For analysis of cytokine production, supernatants were harvested after overnight stimulation and stored at −20 °C. Cytokine levels in supernatants were measured by enzyme-linked immunosorbent assay (ELISA), using the following antibody pairs: TNF (MAb1; MAb11; eBioscience, San Diego, CA, USA), IL-1β (CT213-c; CT213-d), IL-6 (CT205-c; CT205-d), and IL-23 (CT517-c; CD517-d; all U-CyTech, Utrecht, The Netherlands).

4.3. Quantitative RT-PCR

For mRNA-level analysis, monocytes were lysed at several time points; t = 0 h; t = 1.5 h; t = 3 h or t = 6 h, after which mRNA was extracted using the RNeasy Mini Kit (Qiagen, Venlo, The Netherlands). cDNA was synthesized using the RevertAid H Minus First Strand cDNA Synthesis Kit (Thermo Fisher Scientific, Waltham, MA, USA).
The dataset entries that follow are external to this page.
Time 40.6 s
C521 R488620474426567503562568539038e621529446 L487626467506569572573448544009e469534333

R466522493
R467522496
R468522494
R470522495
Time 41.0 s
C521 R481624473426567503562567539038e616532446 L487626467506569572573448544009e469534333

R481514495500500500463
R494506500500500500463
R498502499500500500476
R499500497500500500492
Quantitative RT-PCR was performed on StepOnePlusTM Real-Time PCR System (Applied Biosystems, Thermo Fisher Scientific, Waltham, MA, USA) using Taqman gene expression assays for IL23A (Hs00372324_m1), IL12B (Hs01011518_m1), IL12A (Hs01073447_m1), and GAPDH (4310884E) according to the protocol of the manufacturer (Thermo Fisher Scientific, Waltham, MA, USA). mRNA levels were normalized to Ct-values of the housekeeping gene GAPDH, and folds were calculated compared with an unstimulated control sample (t = 0 h).

4.4. Data Analysis

Data were analyzed for statistical significance using ordinary one-way ANOVA, followed by Tukey’s multiple comparison test or paired t-test as indicated. Analysis was performed using with GraphPad Prism version 7 software (GraphPad Software, San Diego, CA, USA).